For a third day in a row on Friday morning, the site of Prime Minister Justin Trudeau is in difficulty, after the attack by pro-Russian hackers following the visit of his Ukrainian counterpart Denys Shmyhal. The page stutters intermittently and loads very slowly.
On its Telegram account, the NoName057(16) group continues to brag about its misdeeds on Canadian pages, including that of the head of government. “Prime Minister Justin Bieber Trudeau’s official website was still offline Friday morning after suffering a denial of service attack,” he said.
SCREENSHOT FROM NONAME057’S TELEGRAM ACCOUNT(16)
The cybersecurity community is wondering about the PMO’s reaction to these successful denial of service (DDoS) attacks.
On Twitter, unflattering comments about his telecommunications team are circulating. “There are two options to explain that a website can be taken down by DDoS attacks so easily. Either they let them do it on purpose or they are f*** idiots”, can we read for example on the MalwareHunterTeam account.
Ex-policeman and cybersecurity expert Paul Laurier is not leaning towards either option. But he considers “completely abnormal that the site of the Prime Minister, the icon of the country, is still in difficulty”.
In the past few days, several websites have suffered the same kind of DDoS attacks. They consist of flooding a site with connection requests from hundreds of thousands, or even millions of robots, computers that hackers have infiltrated.
The Hydro-Quebec site broke down Thursday, but recovered from the attack. The pages of the ports of Montreal, Quebec and Halifax, those of Laurentian and TD banks, Nova Bus and Matrox companies, in particular, were also taken offline, before being restored.
Hackers have made a new victim today: the site of the Canadian Association of Defense Industries.
Direct support from Moscow?
In the case of the Prime Minister’s site, Paul Laurier believes that Moscow agents directly support the group of cyberpirates who claim responsibility for the attacks. “There is probably a Russian political body that supports them,” he says.
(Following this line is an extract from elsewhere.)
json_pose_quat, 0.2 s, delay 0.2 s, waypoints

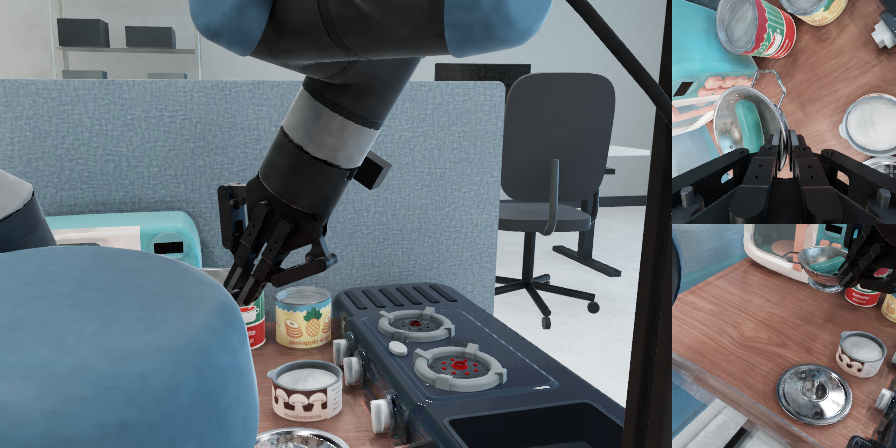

Cyber threat specialist Brett Callow of the antivirus firm Emsisoft also raises eyebrows at the repeated problems experienced by Justin Trudeau’s page. “I am surprised that the Prime Minister’s site is, and still is, vulnerable to these unsophisticated attacks since technically, it is easy to defend against them. »
Although hackers can use millions of machines to focus their attacks on a target, companies offer effective tools to deal with these attacks, he said.
Among other things, they can block connections from certain countries and detect known attack instruments, excessive traffic and all sorts of hints of hostile requests.
The specialized company Cloud Flare, but also web giants such as Google, Microsoft and Amazon, offer such tools, which are widely used.
According to Paul Laurier’s verifications, there is no indication that the Prime Minister’s site has connected to Cloud Flare.
If DDoS attacks in themselves are in principle easy to counter, he warns that they are not “trivial”. “Often it comes with something else. It won’t be known if any data was stolen until an investigation is complete. »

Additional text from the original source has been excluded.